= National Association of Racing =

Japanese horse racing authority

The National Association of Racing (地方競馬全国協会 Chiho Keiba Zenkoku Kyokai, or NAR) is the authority for horse races operated by local governments in Japan (Prefectures, cities, towns, villages, or unions of them). NAR itself does not operate horse races.

By contrast, Japan Racing Association is a public company established in Japan under a law to operate Chūō Keiba (中央競馬 Central horse racing) and to manage racecourses, and horse-training facilities in the country.

In Japan, horse races operated by local governments are called chiho keiba (地方競馬).

== Racetracks ==
Here is the list of racetracks holding races operated by local governments (as of July 2019). All are oval flat dirt tracks except Obihiro (ban'ei) and Morioka (dirt outside and turf inside). Only four are left-handed (counter-clockwise), the others are right-handed (clockwise).

| Operator | Racetrack (L/R: Left/Right-handed) |
| Obihiro City | Obihiro Racecourse (Obihiro, Hokkaido) - Ban'ei race |
| Hokkaido Prefecture | Monbetsu Racecourse (Hidaka, Hokkaido) R |
| Iwate Prefecture Morioka City Oshu city | Morioka Racecourse (Morioka, Iwate) L |
Mizusawa Racecourse (Oshu, Iwate) R
| Saitama Prefecture Saitama City | Urawa Racecourse (Minami-ku, Saitama, Saitama) L |
| Chiba Prefecture Funabashi City Narashino City | Funabashi Racecourse (Funabashi, Chiba) L |
| Tokyo 23 Ward Cities | Ohi Racecourse (Shinagawa-ku, Tokyo) R |
| Kanagawa Prefecture Kawasaki City | Kawasaki Racecourse (Kawasaki-ku, Kawasaki, Kanagawa) L |
| Ishikawa Prefecture Kanazawa City | Kanazawa Racecourse (Kanazawa, Ishikawa) R |
| Gifu Prefecture Kasamatsu Town Ginan town | Kasamatsu Racecourse (Kasamatsu, Gifu) R |
| Aichi Prefecture Nagoya City | Nagoya Racecourse (Minato-ku, Nagoya, Aichi) R |
| Hyōgo Prefecture Amagasaki City Himeji city | Sonoda Racecourse (Amagasaki, Hyogo) R |
Himeji Racecourse (Himeji, Hyōgo)R
| Kōchi Prefecture Kōchi City | Kochi Racecourse (Kōchi, Kōchi) R |
| Saga Prefecture Tosu City | Saga Racecourse (Tosu, Saga) R |

=== Racetracks used to hold prefectural/municipal races ===
The following courses now hold only Japan Racing Association (JRA) races.

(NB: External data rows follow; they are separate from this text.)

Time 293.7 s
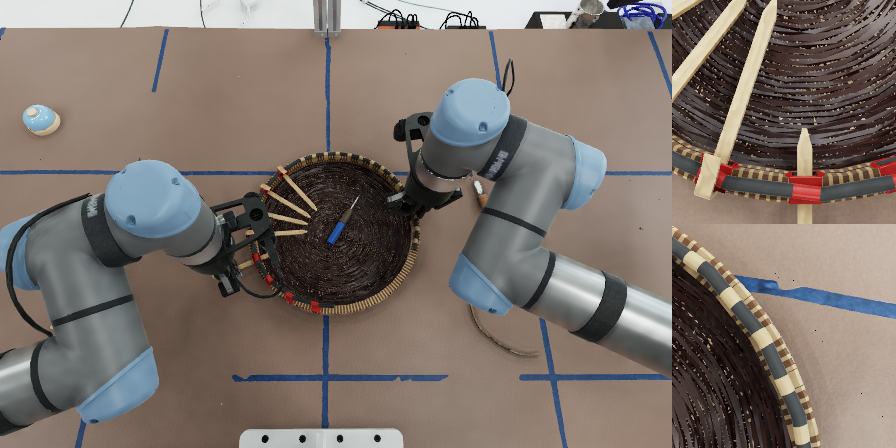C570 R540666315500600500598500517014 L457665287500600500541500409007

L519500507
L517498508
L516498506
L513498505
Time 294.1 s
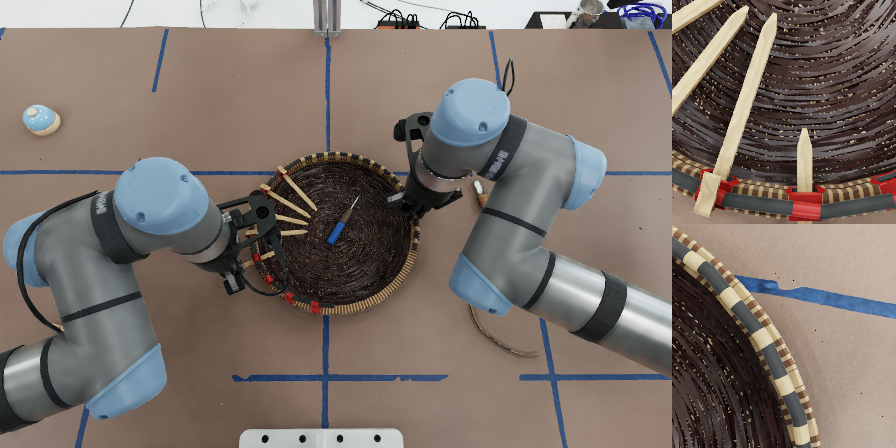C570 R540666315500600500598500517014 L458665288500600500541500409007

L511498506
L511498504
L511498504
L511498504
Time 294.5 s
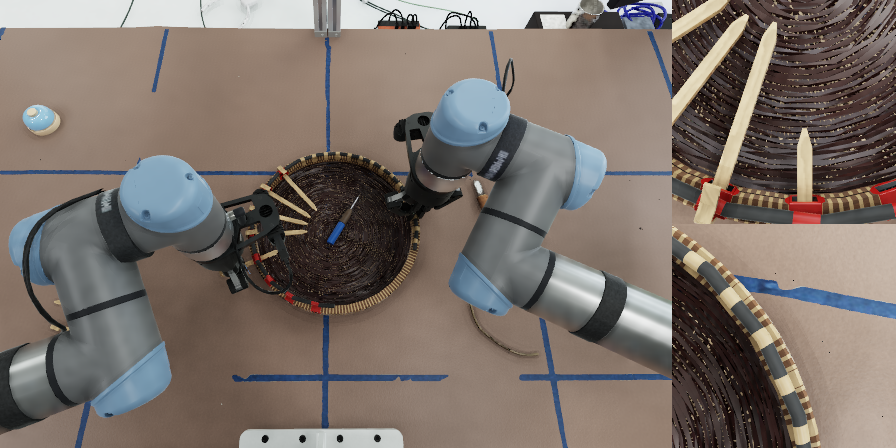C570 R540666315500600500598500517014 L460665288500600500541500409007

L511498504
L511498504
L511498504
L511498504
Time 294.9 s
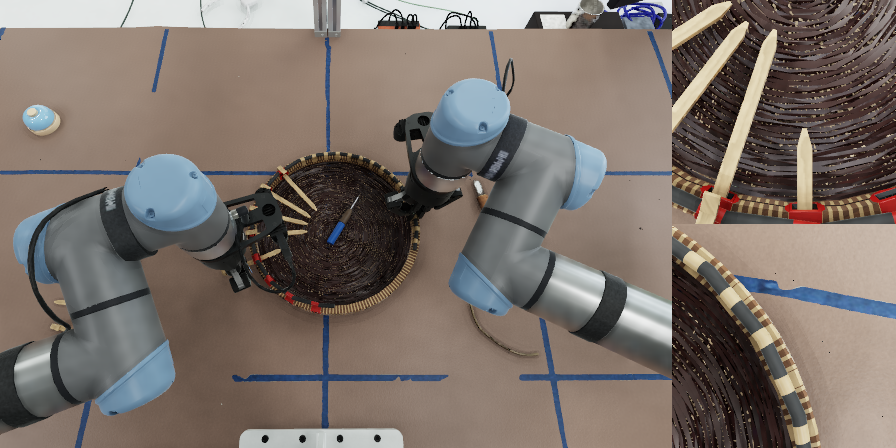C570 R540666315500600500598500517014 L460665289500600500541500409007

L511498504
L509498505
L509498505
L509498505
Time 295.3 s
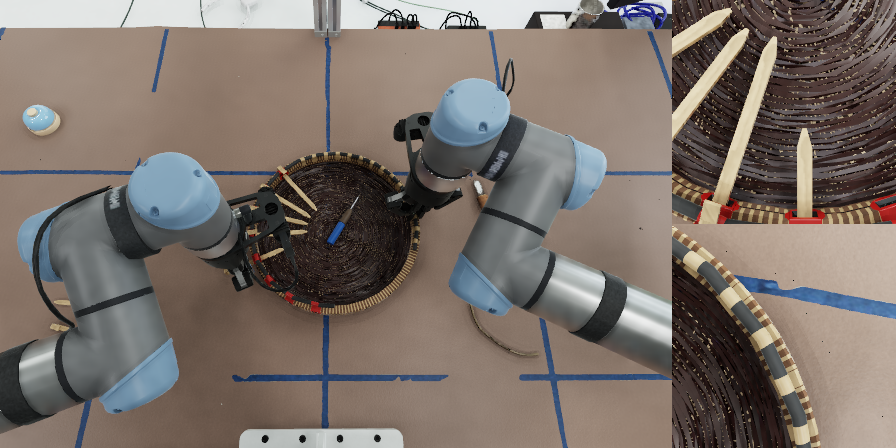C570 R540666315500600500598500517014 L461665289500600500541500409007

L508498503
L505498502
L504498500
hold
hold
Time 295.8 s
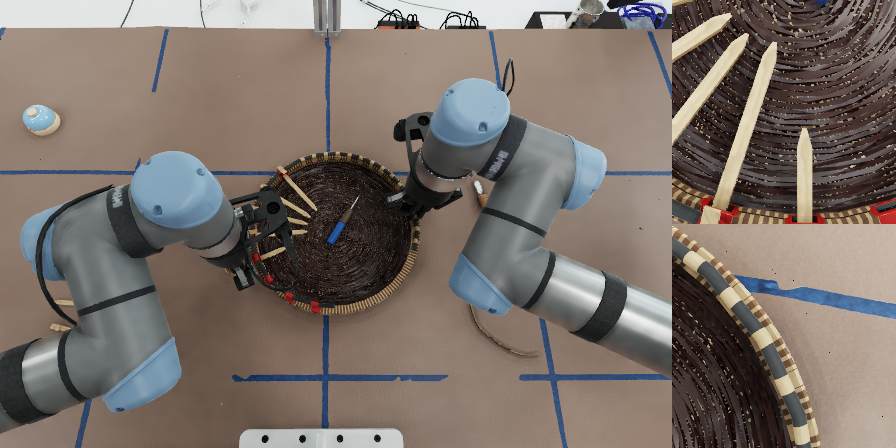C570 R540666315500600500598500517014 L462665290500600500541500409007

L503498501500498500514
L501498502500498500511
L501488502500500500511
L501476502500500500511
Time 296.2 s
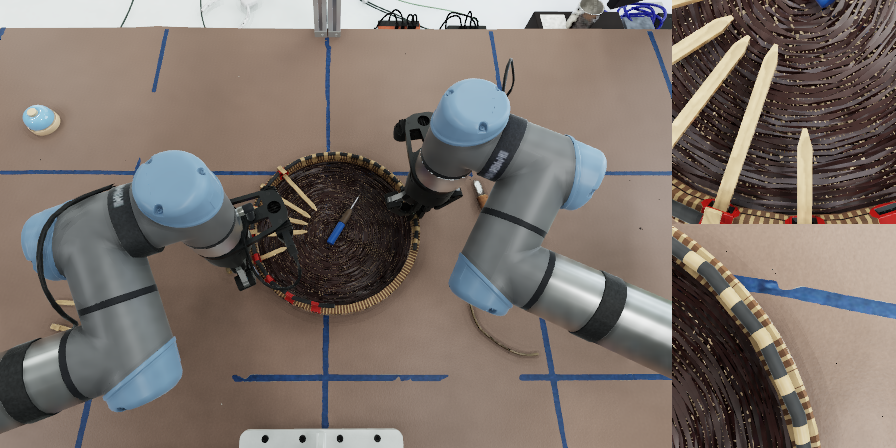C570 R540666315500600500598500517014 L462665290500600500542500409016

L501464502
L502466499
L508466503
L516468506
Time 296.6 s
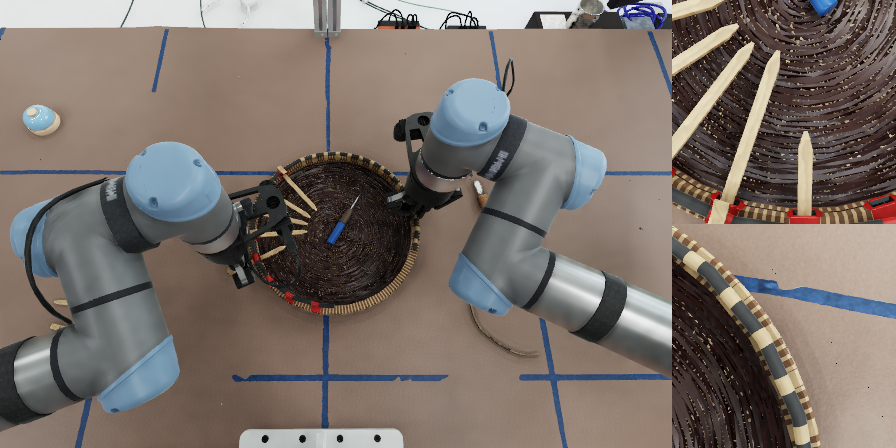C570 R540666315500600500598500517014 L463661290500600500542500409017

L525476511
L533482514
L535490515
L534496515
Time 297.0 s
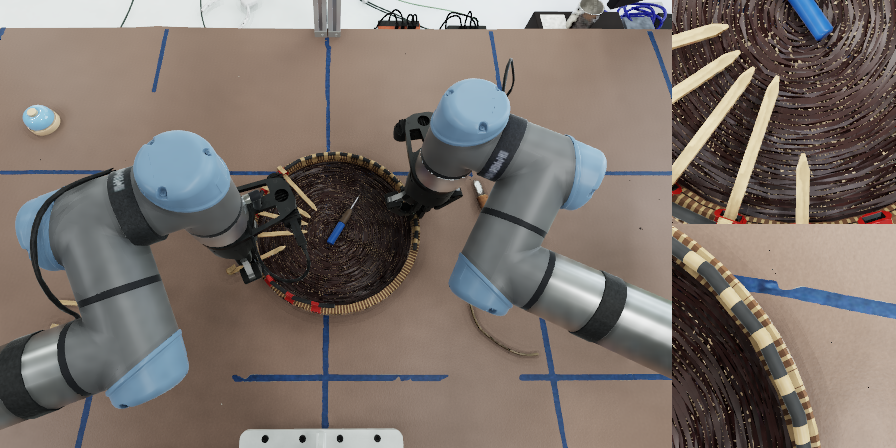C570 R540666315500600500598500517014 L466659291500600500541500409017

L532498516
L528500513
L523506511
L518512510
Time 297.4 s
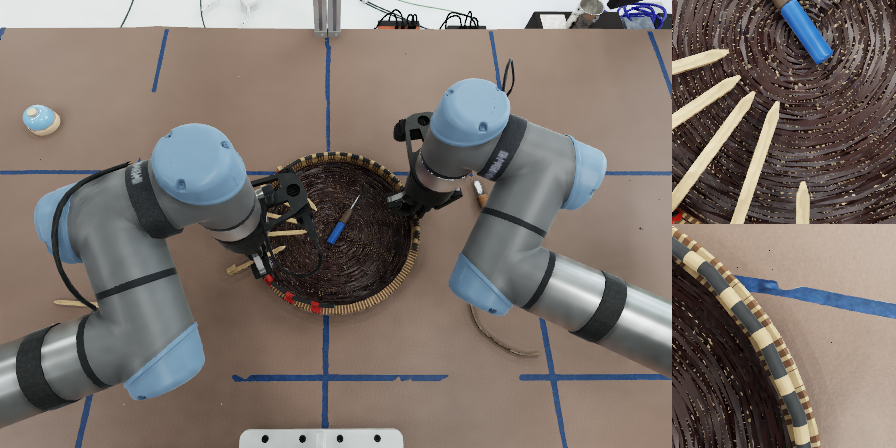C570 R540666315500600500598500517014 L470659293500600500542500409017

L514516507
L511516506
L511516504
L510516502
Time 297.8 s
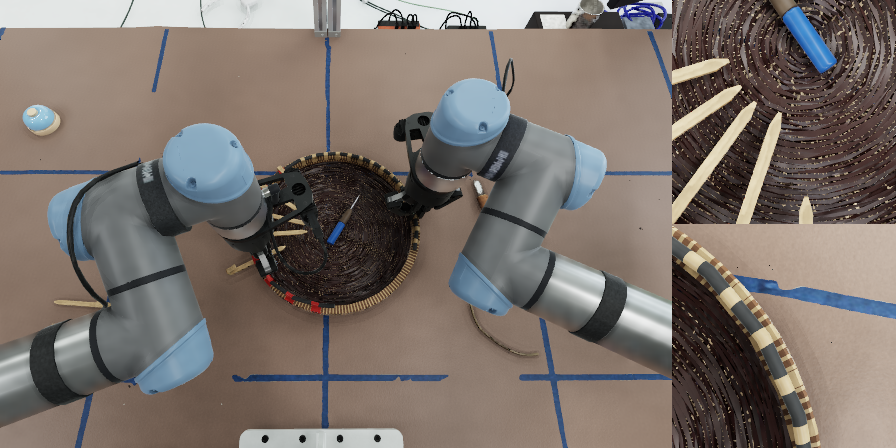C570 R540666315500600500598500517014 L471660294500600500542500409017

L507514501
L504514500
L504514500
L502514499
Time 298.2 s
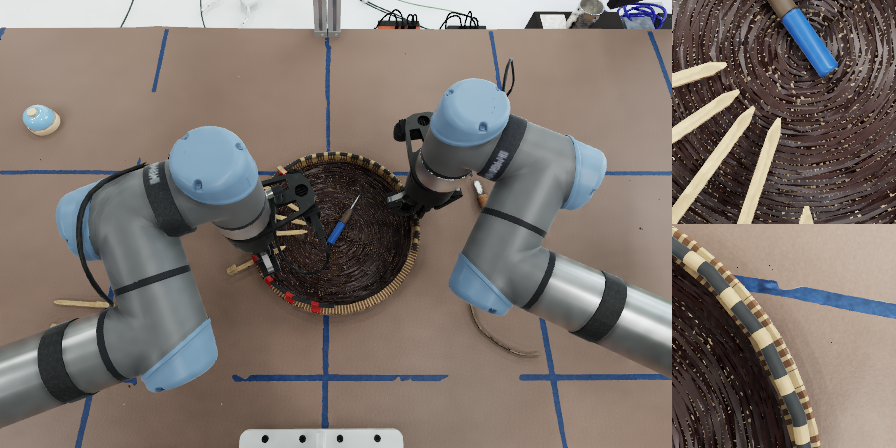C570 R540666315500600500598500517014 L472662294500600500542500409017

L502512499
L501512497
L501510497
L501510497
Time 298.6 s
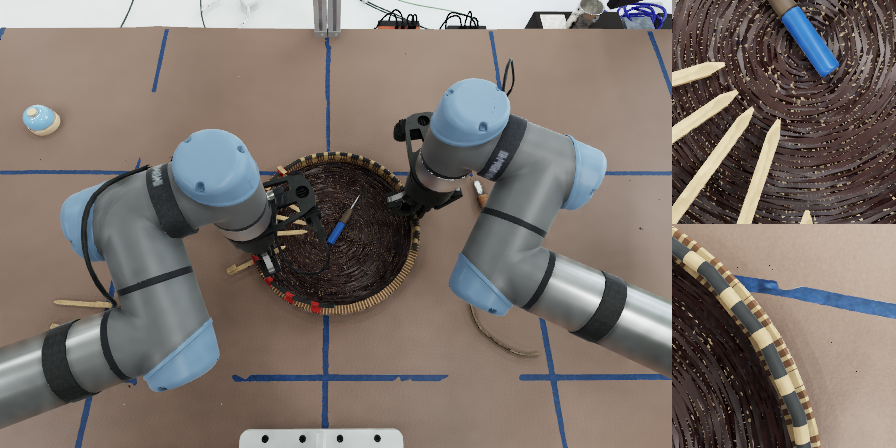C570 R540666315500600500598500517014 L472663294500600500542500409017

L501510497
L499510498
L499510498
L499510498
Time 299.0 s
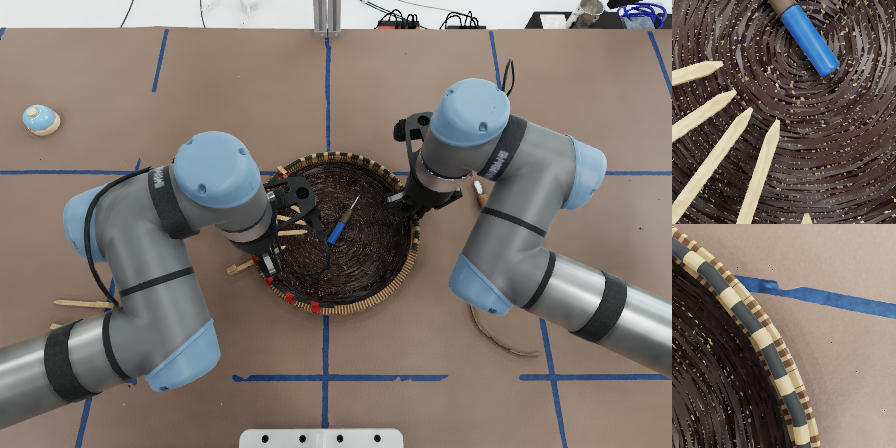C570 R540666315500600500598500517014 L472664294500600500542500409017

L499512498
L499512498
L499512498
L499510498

- Sapporo Racecourse (Chuo-ku, Sapporo, Hokkaido) - Prefectural races until 2009
- Hakodate Racecourse (Hakodate, Hokkaido) - Prefectural races until 1997
- Chukyo Racecourse (Toyoake, Aichi) - Prefectural/municipal races until 2002
- Niigata Racecourse (Kita-ku, Niigata, Niigata) - Prefectural races until 2002

===Defunct NAR Racetracks===

- Haruki Racecourse: Ended racing on March 16, 1974.
- Kimiidera Racecourse: Ended racing on March 28, 1988.
- Nakatsu Racecourse: Ended racing on March 22, 2001.
- Sanjo Racecourse: Ended racing on August 16, 2001.
- Masuda Racecourse: Ended racing on August 16, 2002.
- Ashikaga Racecourse: Ended racing on March 3, 2003.
- Kaminoyama Racecourse: Ended racing on November 11, 2003.
- Takasaki Racecourse: Ended racing on December 31, 2004.
- Utsunomiya Racecourse: Ended racing on March 14, 2005.
- Iwamizawa Racecourse: Ended racing on October 2, 2006.
- Kitami Racecourse: Ended racing on November 27, 2006.
- Asahikawa Racecourse: Ended racing in October 16, 2008.
- Arao Racecourse: Ended racing on December 23, 2011.
- Fukuyama Racecourse: Ended racing on March 24, 2013.